\mathrm{E}\left[U_{i}\mid \mathbf{X}\right] =0 for all i’s.
\mathrm{E}\left[U_{i}^{2}\mid \mathbf{X}\right] =\sigma ^{2} for all i’s.
\mathrm{E}\left[U_{i}U_{j}\mid \mathbf{X}\right] =0 for all i\neq j.
U’s are jointly normally distributed conditional on \mathbf{X}.
The OLS estimator \hat{\beta}_{1} is a point estimator of \beta _{1}.
With probability one, we have that \hat{\beta}_{1}\neq \beta _{1}.
To construct interval estimators, we need to know the distribution of \hat{\beta}_{1}.
Normal distribution
A normal rv is a continuous rv that can take on any value. The PDF of a normal rv X is
f(x) = \frac{1}{\sqrt{2\pi\sigma^2}} \exp\left(-\frac{(x - \mu)^2}{2\sigma^2}\right), \text{ where}
\mu = \mathrm{E}\left[X\right] \text{ and } \sigma^2 = \mathrm{Var}\left(X\right).

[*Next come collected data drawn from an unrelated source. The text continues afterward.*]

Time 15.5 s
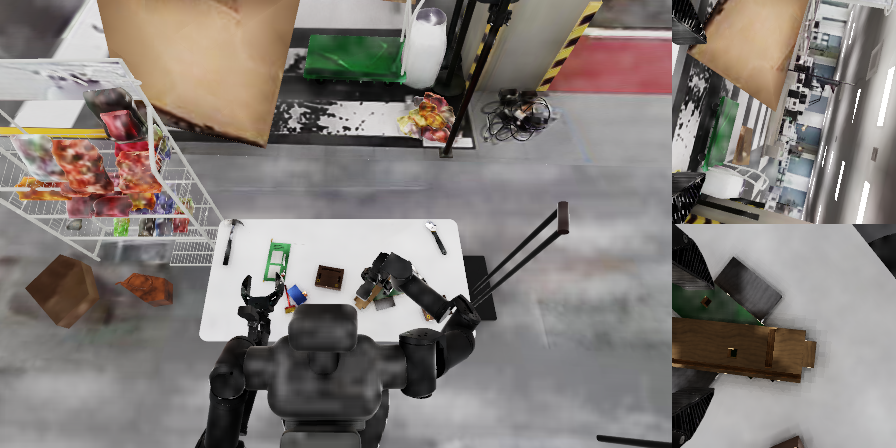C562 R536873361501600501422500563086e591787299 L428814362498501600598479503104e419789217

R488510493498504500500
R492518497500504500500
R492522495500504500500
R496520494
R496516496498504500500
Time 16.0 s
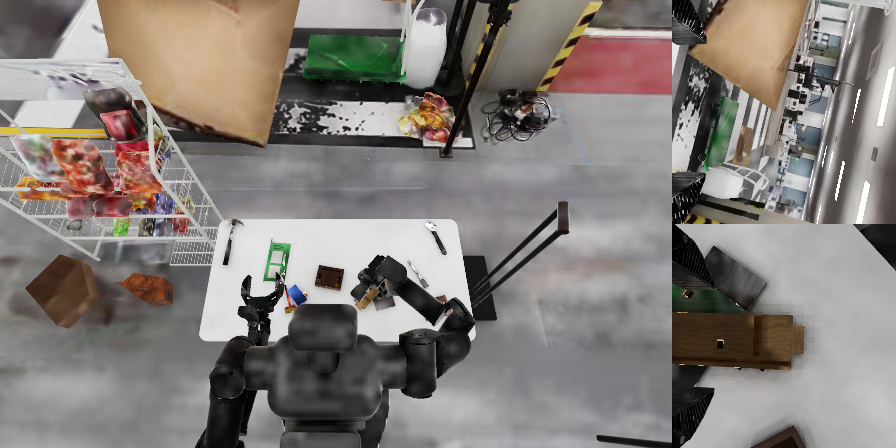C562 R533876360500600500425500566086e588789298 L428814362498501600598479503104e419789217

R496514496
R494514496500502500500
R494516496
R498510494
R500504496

We usually write X \sim N(\mu, \sigma^2).
If X \sim N(\mu, \sigma^2), then a + bX \sim N(a + b\mu, b^2\sigma^2).
Standard normal distribution
Standard normal rv has \mu = 0 and \sigma^2 = 1. Its PDF is \phi(z) = \frac{1}{\sqrt{2\pi}} \exp\left(-\frac{z^2}{2}\right).
Symmetric around zero (mean): if Z \sim N(0, 1), P(Z > z) = P(Z < -z).

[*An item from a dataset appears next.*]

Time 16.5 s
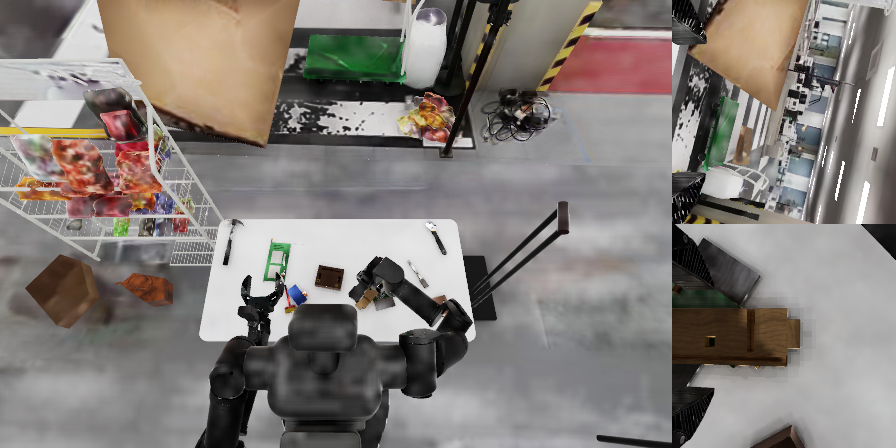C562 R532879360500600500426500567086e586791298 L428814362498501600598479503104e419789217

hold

Thin tails: P(-1.96 \leq Z \leq 1.96) = 0.95.
If X \sim N(\mu, \sigma^2), then (X - \mu)/\sigma \sim N(0, 1).
Bivariate normal distribution
X and Y have a bivariate normal distribution if their joint PDF is given by:
f(x, y) = \frac{1}{2\pi\sqrt{(1-\rho^2) \sigma_X^2 \sigma_Y^2}} \exp\left[-\frac{Q}{2(1-\rho^2)}\right],
where Q = \frac{(x-\mu_X)^2}{\sigma_X^2} + \frac{(y-\mu_Y)^2}{\sigma_Y^2} - 2\rho\frac{(x-\mu_X)(y-\mu_Y)}{\sigma_X\sigma_Y},
a + bX + cY \sim N(\mu^*, (\sigma^*)^2), where
\mu^* = a + b\mu_X + c\mu_Y, \quad (\sigma^*)^2 = b^2\sigma_X^2 + c^2\sigma_Y^2 + 2bc\rho\sigma_X\sigma_Y.
\mathrm{Cov}\left(X, Y\right) = 0 \Longrightarrow X and Y are independent.

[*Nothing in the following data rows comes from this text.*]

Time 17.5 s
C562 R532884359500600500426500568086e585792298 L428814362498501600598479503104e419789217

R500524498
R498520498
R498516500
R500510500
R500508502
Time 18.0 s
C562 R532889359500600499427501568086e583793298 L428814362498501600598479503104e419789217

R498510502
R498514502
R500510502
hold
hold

Can be generalized to more than 2 variables (multivariate normal).
Normality of the OLS estimator
Assume that U_{i}’s are jointly normally distributed conditional on \mathbf{X} (Assumption 5).
Then Y_{i}=\beta _{0}+\beta _{1}X_{i}+U_{i} are also jointly normally distributed conditional on \mathbf{X}.
Since \hat{\beta}_{1}=\sum_{i=1}^{n}w_{i}Y_{i}, where w_{i}=\frac{X_{i}-\bar{X}}{\sum_{l=1}^{n}\left( X_{l}-\bar{X}\right) ^{2}} depend only on \mathbf{X}, \hat{\beta}_{1} is also normally distributed conditional on \mathbf{X}.
We want to construct an interval estimator for \beta _{1}:
The interval estimator is called a confidence interval (CI).
A CI contains the true value \beta _{1}with some pre-specified probability1-\alpha, where \alpha is a small probability of error.
For example, if \alpha =0.05, then the random CI will contain \beta _{1} with probability 0.95.
1-\alpha is called the coverage probability.
Confidence interval: CI_{1-\alpha }=[LB_{1-\alpha },UB_{1-\alpha }]. The lower bound (LB) and upper bound (UB) should depend on the coverage probability 1-\alpha.
The formal definition of CI: It is a random intervalCI_{1-\alpha} such that conditionally on \mathbf{X},
P\left( \beta _{1}\in CI_{1-\alpha } \mid \mathbf{X}\right) =1-\alpha .
Note that the random element is CI_{1-\alpha}.
Sometimes, a CI is defined as P\left( \beta _{1}\in CI_{1-\alpha}\right) \geq 1-\alpha .
Symmetric CIs
One approach to constructing CIs is to consider a symmetric interval around the estimator \hat{\beta}_{1}:
CI_{1-\alpha }=\left[ \hat{\beta}_{1}-c_{1-\alpha },\hat{\beta}_{1}+c_{1-\alpha }\right]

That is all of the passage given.